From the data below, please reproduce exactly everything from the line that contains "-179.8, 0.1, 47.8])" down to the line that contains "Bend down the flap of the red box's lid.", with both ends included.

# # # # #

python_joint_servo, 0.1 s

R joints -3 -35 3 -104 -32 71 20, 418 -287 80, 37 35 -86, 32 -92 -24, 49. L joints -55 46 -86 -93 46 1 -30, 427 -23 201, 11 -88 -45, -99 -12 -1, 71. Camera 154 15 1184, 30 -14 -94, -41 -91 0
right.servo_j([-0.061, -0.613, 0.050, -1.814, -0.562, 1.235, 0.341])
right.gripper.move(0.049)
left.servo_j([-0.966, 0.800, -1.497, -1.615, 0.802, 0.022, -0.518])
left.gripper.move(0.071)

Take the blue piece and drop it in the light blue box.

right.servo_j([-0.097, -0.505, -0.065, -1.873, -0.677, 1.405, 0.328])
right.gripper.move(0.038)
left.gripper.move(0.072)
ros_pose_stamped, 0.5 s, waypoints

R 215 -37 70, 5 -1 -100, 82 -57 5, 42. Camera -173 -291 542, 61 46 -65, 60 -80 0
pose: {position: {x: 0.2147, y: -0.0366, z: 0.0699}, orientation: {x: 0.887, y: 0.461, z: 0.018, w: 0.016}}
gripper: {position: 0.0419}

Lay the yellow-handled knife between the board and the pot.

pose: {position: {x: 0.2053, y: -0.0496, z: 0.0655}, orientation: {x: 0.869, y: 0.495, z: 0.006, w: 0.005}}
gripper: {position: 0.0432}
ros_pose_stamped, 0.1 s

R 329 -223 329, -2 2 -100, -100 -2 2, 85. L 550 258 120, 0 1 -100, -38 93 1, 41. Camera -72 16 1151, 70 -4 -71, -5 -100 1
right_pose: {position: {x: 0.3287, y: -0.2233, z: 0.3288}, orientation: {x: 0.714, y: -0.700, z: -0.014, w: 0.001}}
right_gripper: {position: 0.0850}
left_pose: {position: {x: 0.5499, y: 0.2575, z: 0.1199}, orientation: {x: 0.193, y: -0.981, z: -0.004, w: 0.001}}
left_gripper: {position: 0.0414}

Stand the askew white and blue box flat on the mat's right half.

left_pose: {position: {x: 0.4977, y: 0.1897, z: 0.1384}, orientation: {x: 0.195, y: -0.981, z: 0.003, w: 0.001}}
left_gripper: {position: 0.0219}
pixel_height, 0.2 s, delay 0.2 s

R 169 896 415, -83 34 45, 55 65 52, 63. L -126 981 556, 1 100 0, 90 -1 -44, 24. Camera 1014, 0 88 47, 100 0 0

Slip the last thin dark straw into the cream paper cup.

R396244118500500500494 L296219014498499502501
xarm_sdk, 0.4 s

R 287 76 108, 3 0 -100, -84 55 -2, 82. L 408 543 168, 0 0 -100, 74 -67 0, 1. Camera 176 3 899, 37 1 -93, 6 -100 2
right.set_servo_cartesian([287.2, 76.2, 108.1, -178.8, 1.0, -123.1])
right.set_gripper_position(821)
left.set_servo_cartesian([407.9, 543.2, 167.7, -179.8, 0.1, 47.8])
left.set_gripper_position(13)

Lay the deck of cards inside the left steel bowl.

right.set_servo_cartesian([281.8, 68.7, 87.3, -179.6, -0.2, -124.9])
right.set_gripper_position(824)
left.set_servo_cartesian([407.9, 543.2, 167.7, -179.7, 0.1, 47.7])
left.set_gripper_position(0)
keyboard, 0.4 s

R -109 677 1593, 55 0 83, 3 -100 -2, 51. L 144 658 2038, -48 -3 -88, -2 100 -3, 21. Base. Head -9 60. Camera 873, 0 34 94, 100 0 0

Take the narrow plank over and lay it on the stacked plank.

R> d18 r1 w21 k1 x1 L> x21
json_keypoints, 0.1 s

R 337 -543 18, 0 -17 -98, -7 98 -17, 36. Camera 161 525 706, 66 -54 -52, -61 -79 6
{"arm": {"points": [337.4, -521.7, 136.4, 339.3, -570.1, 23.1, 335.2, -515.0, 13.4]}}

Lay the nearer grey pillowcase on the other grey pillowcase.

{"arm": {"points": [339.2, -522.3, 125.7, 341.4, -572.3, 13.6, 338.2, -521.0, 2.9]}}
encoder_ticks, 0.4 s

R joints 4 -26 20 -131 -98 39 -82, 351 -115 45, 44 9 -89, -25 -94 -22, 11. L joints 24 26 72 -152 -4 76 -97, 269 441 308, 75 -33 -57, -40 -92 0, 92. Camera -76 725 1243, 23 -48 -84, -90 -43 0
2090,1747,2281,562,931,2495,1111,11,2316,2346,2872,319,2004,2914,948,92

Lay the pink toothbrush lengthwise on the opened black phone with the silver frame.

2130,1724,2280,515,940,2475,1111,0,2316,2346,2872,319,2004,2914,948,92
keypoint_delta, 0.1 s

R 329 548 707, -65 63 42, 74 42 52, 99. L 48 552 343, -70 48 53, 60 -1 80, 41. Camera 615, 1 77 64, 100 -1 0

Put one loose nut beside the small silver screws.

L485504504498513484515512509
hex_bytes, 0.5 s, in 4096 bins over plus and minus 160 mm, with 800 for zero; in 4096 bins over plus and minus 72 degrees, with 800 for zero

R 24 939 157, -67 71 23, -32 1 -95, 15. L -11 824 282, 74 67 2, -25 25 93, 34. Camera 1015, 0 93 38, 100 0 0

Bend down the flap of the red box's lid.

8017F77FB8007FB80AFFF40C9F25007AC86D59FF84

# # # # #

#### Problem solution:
left.set_servo_cartesian([407.9, 543.2, 167.7, -179.8, 0.1, 47.8])
left.set_gripper_position(13)

Lay the deck of cards inside the left steel bowl.

right.set_servo_cartesian([281.8, 68.7, 87.3, -179.6, -0.2, -124.9])
right.set_gripper_position(824)
left.set_servo_cartesian([407.9, 543.2, 167.7, -179.7, 0.1, 47.7])
left.set_gripper_position(0)
keyboard, 0.4 s

R -109 677 1593, 55 0 83, 3 -100 -2, 51. L 144 658 2038, -48 -3 -88, -2 100 -3, 21. Base. Head -9 60. Camera 873, 0 34 94, 100 0 0

Take the narrow plank over and lay it on the stacked plank.

R> d18 r1 w21 k1 x1 L> x21
json_keypoints, 0.1 s

R 337 -543 18, 0 -17 -98, -7 98 -17, 36. Camera 161 525 706, 66 -54 -52, -61 -79 6
{"arm": {"points": [337.4, -521.7, 136.4, 339.3, -570.1, 23.1, 335.2, -515.0, 13.4]}}

Lay the nearer grey pillowcase on the other grey pillowcase.

{"arm": {"points": [339.2, -522.3, 125.7, 341.4, -572.3, 13.6, 338.2, -521.0, 2.9]}}
encoder_ticks, 0.4 s

R joints 4 -26 20 -131 -98 39 -82, 351 -115 45, 44 9 -89, -25 -94 -22, 11. L joints 24 26 72 -152 -4 76 -97, 269 441 308, 75 -33 -57, -40 -92 0, 92. Camera -76 725 1243, 23 -48 -84, -90 -43 0
2090,1747,2281,562,931,2495,1111,11,2316,2346,2872,319,2004,2914,948,92

Lay the pink toothbrush lengthwise on the opened black phone with the silver frame.

2130,1724,2280,515,940,2475,1111,0,2316,2346,2872,319,2004,2914,948,92
keypoint_delta, 0.1 s

R 329 548 707, -65 63 42, 74 42 52, 99. L 48 552 343, -70 48 53, 60 -1 80, 41. Camera 615, 1 77 64, 100 -1 0

Put one loose nut beside the small silver screws.

L485504504498513484515512509
hex_bytes, 0.5 s, in 4096 bins over plus and minus 160 mm, with 800 for zero; in 4096 bins over plus and minus 72 degrees, with 800 for zero

R 24 939 157, -67 71 23, -32 1 -95, 15. L -11 824 282, 74 67 2, -25 25 93, 34. Camera 1015, 0 93 38, 100 0 0

Bend down the flap of the red box's lid.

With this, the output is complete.